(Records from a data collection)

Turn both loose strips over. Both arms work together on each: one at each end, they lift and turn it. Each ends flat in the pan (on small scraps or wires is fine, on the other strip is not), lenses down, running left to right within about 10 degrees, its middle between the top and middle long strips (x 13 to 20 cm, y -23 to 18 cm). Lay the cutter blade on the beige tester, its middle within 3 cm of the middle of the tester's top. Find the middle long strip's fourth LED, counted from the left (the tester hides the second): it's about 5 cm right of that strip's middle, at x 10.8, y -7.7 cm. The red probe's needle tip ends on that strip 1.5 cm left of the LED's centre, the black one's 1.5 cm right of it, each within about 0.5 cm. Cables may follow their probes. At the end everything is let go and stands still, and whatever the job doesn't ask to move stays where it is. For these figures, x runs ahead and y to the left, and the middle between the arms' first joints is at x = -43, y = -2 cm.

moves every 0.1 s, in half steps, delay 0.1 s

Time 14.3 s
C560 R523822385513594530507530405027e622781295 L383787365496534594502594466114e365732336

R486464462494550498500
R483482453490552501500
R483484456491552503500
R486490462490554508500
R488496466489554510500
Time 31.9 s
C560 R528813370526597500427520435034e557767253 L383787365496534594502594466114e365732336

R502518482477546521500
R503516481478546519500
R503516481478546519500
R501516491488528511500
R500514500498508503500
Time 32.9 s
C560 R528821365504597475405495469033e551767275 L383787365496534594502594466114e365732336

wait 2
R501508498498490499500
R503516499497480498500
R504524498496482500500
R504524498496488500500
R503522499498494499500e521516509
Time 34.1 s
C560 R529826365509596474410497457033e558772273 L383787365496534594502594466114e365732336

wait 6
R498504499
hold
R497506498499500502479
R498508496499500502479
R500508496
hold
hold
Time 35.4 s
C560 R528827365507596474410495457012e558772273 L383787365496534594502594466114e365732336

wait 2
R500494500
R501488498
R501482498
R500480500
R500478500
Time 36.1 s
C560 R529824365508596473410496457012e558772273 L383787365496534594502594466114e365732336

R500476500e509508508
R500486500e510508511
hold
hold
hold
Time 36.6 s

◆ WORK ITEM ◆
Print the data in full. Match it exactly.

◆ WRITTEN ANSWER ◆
Turn both loose strips over. Both arms work together on each: one at each end, they lift and turn it. Each ends flat in the pan (on small scraps or wires is fine, on the other strip is not), lenses down, running left to right within about 10 degrees, its middle between the top and middle long strips (x 13 to 20 cm, y -23 to 18 cm). Lay the cutter blade on the beige tester, its middle within 3 cm of the middle of the tester's top. Find the middle long strip's fourth LED, counted from the left (the tester hides the second): it's about 5 cm right of that strip's middle, at x 10.8, y -7.7 cm. The red probe's needle tip ends on that strip 1.5 cm left of the LED's centre, the black one's 1.5 cm right of it, each within about 0.5 cm. Cables may follow their probes. At the end everything is let go and stands still, and whatever the job doesn't ask to move stays where it is. For these figures, x runs ahead and y to the left, and the middle between the arms' first joints is at x = -43, y = -2 cm.

moves every 0.1 s, in half steps, delay 0.1 s

Time 14.3 s
C560 R523822385513594530507530405027e622781295 L383787365496534594502594466114e365732336

R486464462494550498500
R483482453490552501500
R483484456491552503500
R486490462490554508500
R488496466489554510500
Time 31.9 s
C560 R528813370526597500427520435034e557767253 L383787365496534594502594466114e365732336

R502518482477546521500
R503516481478546519500
R503516481478546519500
R501516491488528511500
R500514500498508503500
Time 32.9 s
C560 R528821365504597475405495469033e551767275 L383787365496534594502594466114e365732336

wait 2
R501508498498490499500
R503516499497480498500
R504524498496482500500
R504524498496488500500
R503522499498494499500e521516509
Time 34.1 s
C560 R529826365509596474410497457033e558772273 L383787365496534594502594466114e365732336

wait 6
R498504499
hold
R497506498499500502479
R498508496499500502479
R500508496
hold
hold
Time 35.4 s
C560 R528827365507596474410495457012e558772273 L383787365496534594502594466114e365732336

wait 2
R500494500
R501488498
R501482498
R500480500
R500478500
Time 36.1 s
C560 R529824365508596473410496457012e558772273 L383787365496534594502594466114e365732336

R500476500e509508508
R500486500e510508511
hold
hold
hold
Time 36.6 s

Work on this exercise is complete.